1

Don't yell at me!

i have seen many threads claiming that HTML cannot be properly parsed with REGEX.

i do not believe this is so. NB - i love REGEX and try to use it everywhere i can.

please convince we with any of the following:
1) HTML code that cannot be properly parsed with REGEX
2) an authority on the subject saying it is so
3) personal example of somewhere where using REGEX to parse HTML went horribly wrong for you.
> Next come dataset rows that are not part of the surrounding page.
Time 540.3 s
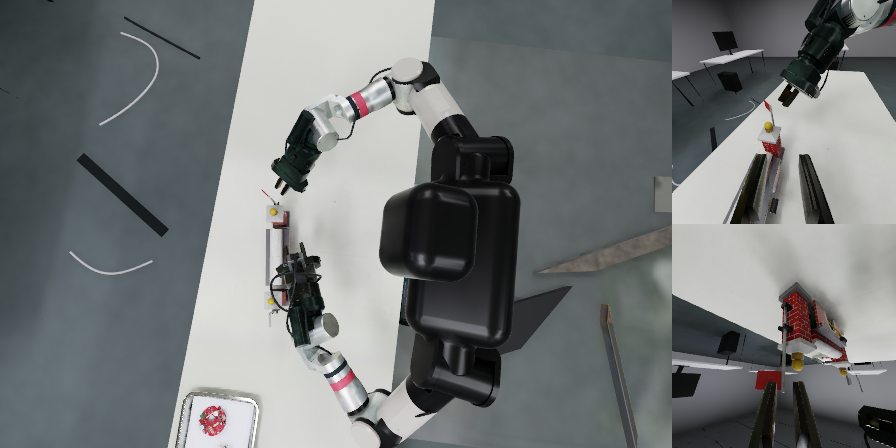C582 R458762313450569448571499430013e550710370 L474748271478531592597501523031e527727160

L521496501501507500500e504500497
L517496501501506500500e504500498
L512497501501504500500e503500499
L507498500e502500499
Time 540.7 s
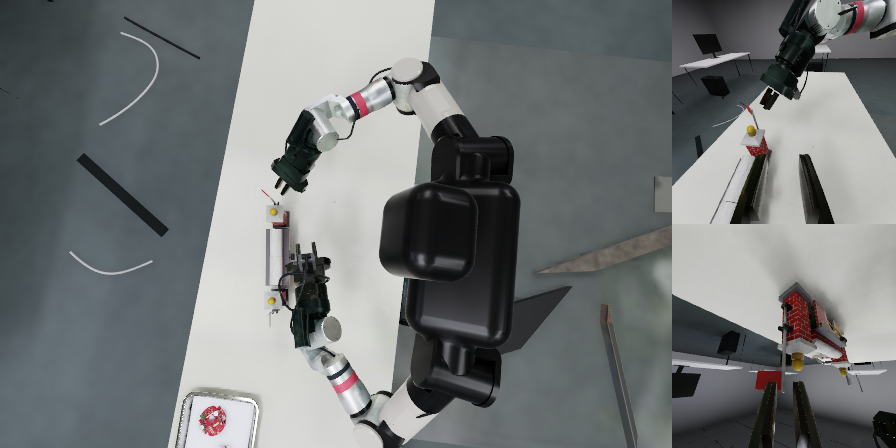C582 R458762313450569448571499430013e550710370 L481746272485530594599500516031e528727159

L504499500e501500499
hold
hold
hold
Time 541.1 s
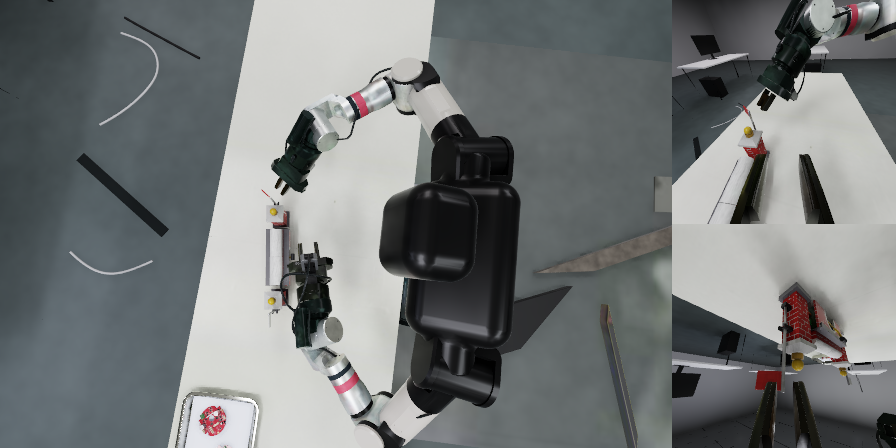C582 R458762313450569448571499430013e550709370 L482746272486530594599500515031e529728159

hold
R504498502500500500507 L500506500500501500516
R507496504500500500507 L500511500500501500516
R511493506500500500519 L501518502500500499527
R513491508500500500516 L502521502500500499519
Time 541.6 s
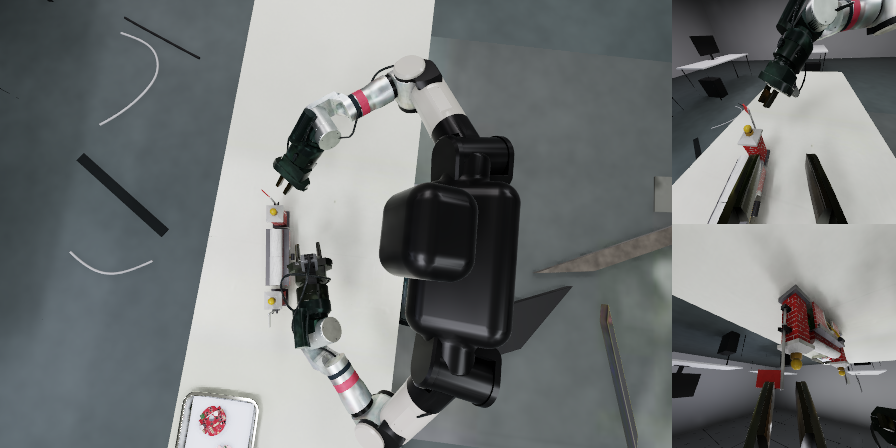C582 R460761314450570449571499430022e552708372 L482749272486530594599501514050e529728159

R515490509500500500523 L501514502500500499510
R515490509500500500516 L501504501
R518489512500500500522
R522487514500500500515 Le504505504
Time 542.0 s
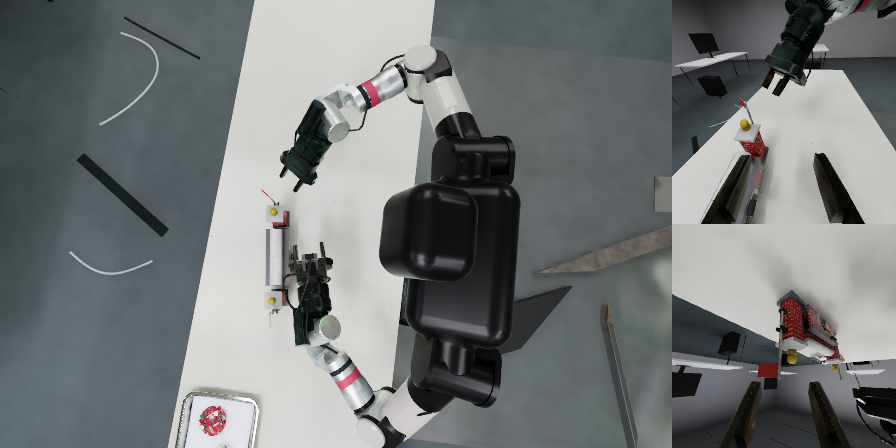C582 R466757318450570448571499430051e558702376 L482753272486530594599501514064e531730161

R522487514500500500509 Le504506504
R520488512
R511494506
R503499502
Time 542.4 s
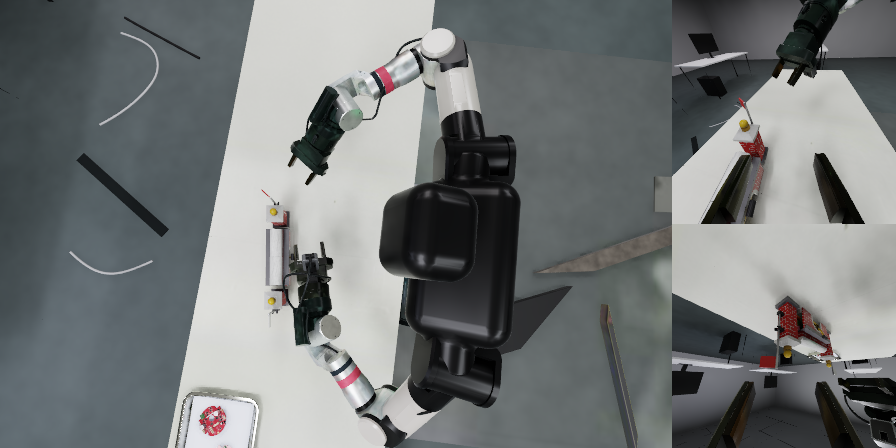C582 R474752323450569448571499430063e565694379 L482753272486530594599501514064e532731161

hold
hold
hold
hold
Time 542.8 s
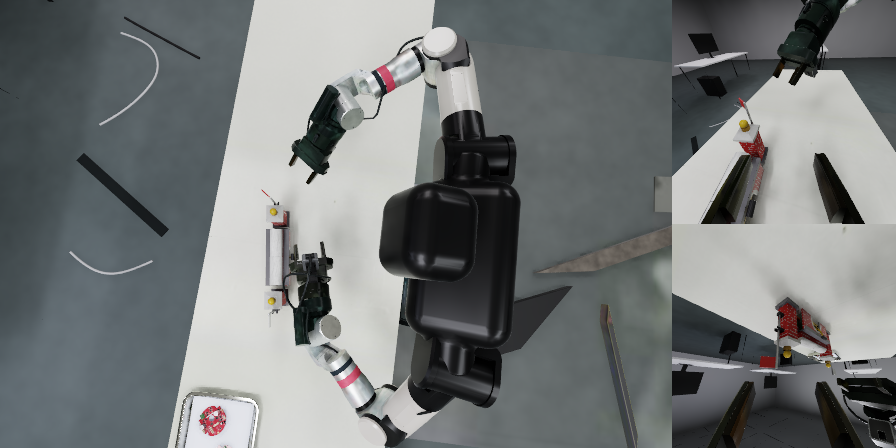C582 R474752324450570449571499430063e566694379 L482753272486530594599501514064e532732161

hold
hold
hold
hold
thank you, and i hope this clears the subject up for me.

circusdei
  • 1,967
  • 12
  • 28
  • this is not actually a question at all. – Brian Driscoll Aug 16 '11 at 13:19
  • 2
    Have you *read* these "many threads?" There are all sorts of opinions bundled in [this one](http://stackoverflow.com/questions/1732348/regex-match-open-tags-except-xhtml-self-contained-tags). – Linus Kleen Aug 16 '11 at 13:20
  • http://stackoverflow.com/questions/701166/can-you-provide-some-examples-of-why-it-is-hard-to-parse-xml-and-html-with-a-rege – Alohci Aug 16 '11 at 13:28

1 Answers1

9

Can you find every paragraph in the following code using a regular expression?

<p  class =  "hello"    >
    Hello World
    <!-- I'm a comment, so <p>the tags</p> inside me must be ignored! -->

<P CLASS=hello>Hello World again!</p >

<p class="<p>">
    Hey, what about some CDATA? <![CDATA[ Let's put some <p> here too! ]]>
</p>

<p/>
    Good bye!
Arseni Mourzenko
  • 50,338
  • 35
  • 112
  • 199